In Memoriam de A.D.A.
Esfinge ou a poesia
«Tudo se está fazendo. Se cruzarmos os braços, as coisas e as ideias
voltam aos caos, e os fantasmas da necessidade e da morte adquirem novo alento
pela nossa desistência. Era indecente quem só tivesse carregado a cruz uma só
vez. O cristão sabe que deve levá-la todos os dias. A cada hora basta a sua pena,
mas cada hora precisa duma dor nossa para se sentir acordada. A Esfinge
não è um enigma resolvido nem a resolver nos séculos futuros. A Poesia
não é uma árvore morta nem a fazer florir nas colinas de amanhã. É a resolução
que damos à história, aos encontros, às promessas, de cada vez que consentimos
descer das palavras à dificuldade dos actos. Ou subimos dos actos à corola
mágica das palavras com que os arrancamos à certa desolação do tempo e da
morte.
Como na hora em que concebemos a Esfinge para nos tocarmos melhor,
continuamos sendo aqueles que procuram danadamente uma autêntica face de homem,
uma existência em busca duma essência. Ou uma essência descontente de si mesma
buscando-se entre possibilidades múltiplas de existir. Por isso sabemos hoje
que não teremos uma face diferente daquilo que fizermos. Mas fazer de novo é continuar a
criação e criar é ser poeta. O que significa finalmente não ter outro
senão o que a Poesia nos modelar.
Tempo e poesia
“Criação quer dizer saudade…
In Teixeira
de Pascoaes, Verbo Escuro.
O paradoxo do Instante não é o de acabar quando surge. Esse
dever o impomos nós ao banal instante,
talhado na peça imaginariamente substancial do Tempo. O paradoxo do Instante
é o de nunca ter principiado e não poder ter fim. Ninguém verá a cabeça
nem a cauda de tal monstro. Nascemos a bordo e a caminho, como Pascal, seu primeiro
grande viajante sem bagagem, claramente o soube. A forma do barco onde vamos
sem a ver é o mesmo Instante. Nele deslizamos, estranhamente parados, não para
a Eternidade, mas na Eternidade. Atrás deixamos a espuma do Tempo. Contudo, o Instante
nem é eternidade nem tempo, miragens da travessia quando ela é um deserto ou
mar absoluto. Do porto onde não chegaremos formamos a Eternidade, do que não
deixámos, o Tempo. Ambos são sósias do Nada, formas gémeas e inversas de
perder o Instante. O erro será imaginar esse Nada como uma ficção. A
nossa permanente alienação basta para lhe dar o peso de que necessita para que
o confundamos com a Realidade. O Nada resume desmedidamente todas as
formas do obscurecimento do nosso parentesco profundo com a Realidade.
Só o Instante,
tradução dessa intimidade com o Ser, detém, frágil mas decisivamente,
esse Nada
e a queda humana que o constitui.
O Instante toca-nos, ou somo-lo, a um tempo com uma leveza de
sonho e um excesso que nos desfaz. Quem cairá na tentação de figurar o infigurável?

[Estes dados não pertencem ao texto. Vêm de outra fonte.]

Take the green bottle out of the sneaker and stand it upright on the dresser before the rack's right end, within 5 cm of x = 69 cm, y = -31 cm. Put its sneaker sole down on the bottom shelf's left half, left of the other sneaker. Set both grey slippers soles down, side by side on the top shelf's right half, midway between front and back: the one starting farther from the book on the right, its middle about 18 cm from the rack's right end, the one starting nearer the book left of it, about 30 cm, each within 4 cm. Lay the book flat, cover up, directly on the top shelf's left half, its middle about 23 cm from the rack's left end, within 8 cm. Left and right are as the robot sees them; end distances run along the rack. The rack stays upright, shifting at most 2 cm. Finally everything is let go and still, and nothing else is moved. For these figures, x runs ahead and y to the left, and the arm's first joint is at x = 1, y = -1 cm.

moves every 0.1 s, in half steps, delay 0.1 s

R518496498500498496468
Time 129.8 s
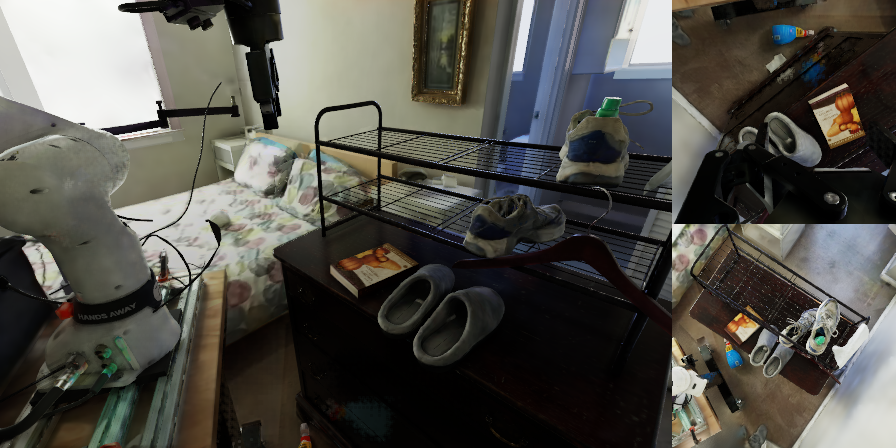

Sá-Carneiro diria gloriosamente dele que é aquela manhã tão forte que nos
anoitece. A sua realidade é a de um só dia, o dia intérmino da presença do homem
a si mesmo, transparente e duro como diamante, cujo impensável nome é Sempre.
Com visionária limpidez assim o anteviu Teixeira
de Pascoaes, ao baptizar um dos seus livros com o título luminoso. Em sua
vivida e vivente imobilidade se resolve, sem se resolver de todo, o mistério da
nossa situação. Nele se unem, enfim, os mortais dilemas que o Tempo,
como ser real, sempre apresentou a todos os homens, fascinados por uma esfinge
que é a sua própria sombra». In Eduardo Lourenço, Tempo e Poesia,
Gradiva, Lisboa, 2003, ISBN-972-662-907-1.